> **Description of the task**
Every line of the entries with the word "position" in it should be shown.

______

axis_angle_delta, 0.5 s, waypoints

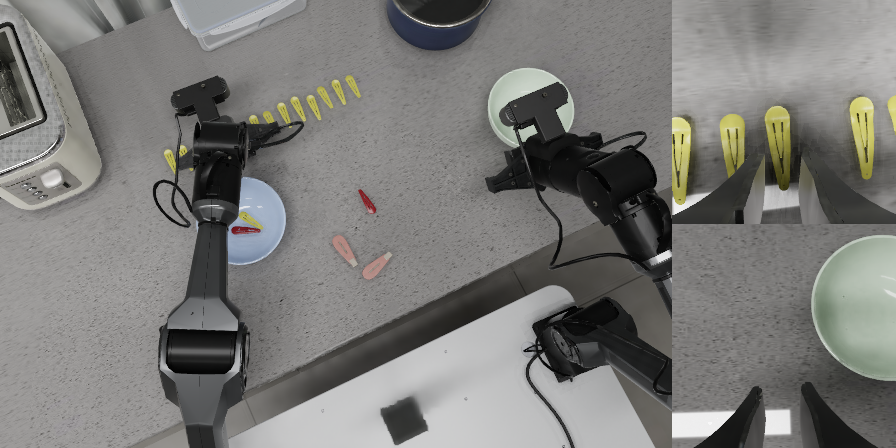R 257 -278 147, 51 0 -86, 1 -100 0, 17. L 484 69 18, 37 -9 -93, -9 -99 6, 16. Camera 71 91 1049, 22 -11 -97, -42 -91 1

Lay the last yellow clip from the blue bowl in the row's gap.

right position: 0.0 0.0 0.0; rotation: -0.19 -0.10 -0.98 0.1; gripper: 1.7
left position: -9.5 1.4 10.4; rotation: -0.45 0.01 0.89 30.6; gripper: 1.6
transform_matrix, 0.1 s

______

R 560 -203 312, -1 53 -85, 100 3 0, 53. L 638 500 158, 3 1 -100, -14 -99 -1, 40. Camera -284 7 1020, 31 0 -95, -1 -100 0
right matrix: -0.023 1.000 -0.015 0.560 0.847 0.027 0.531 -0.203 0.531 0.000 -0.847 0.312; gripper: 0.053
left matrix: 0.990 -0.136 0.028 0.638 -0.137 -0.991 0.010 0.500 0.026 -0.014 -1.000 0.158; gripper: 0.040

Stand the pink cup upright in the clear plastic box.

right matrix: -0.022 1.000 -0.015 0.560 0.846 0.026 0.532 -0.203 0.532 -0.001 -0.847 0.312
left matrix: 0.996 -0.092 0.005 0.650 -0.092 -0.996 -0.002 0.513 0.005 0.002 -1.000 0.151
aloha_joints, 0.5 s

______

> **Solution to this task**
right position: 0.0 0.0 0.0; rotation: -0.19 -0.10 -0.98 0.1; gripper: 1.7
left position: -9.5 1.4 10.4; rotation: -0.45 0.01 0.89 30.6; gripper: 1.6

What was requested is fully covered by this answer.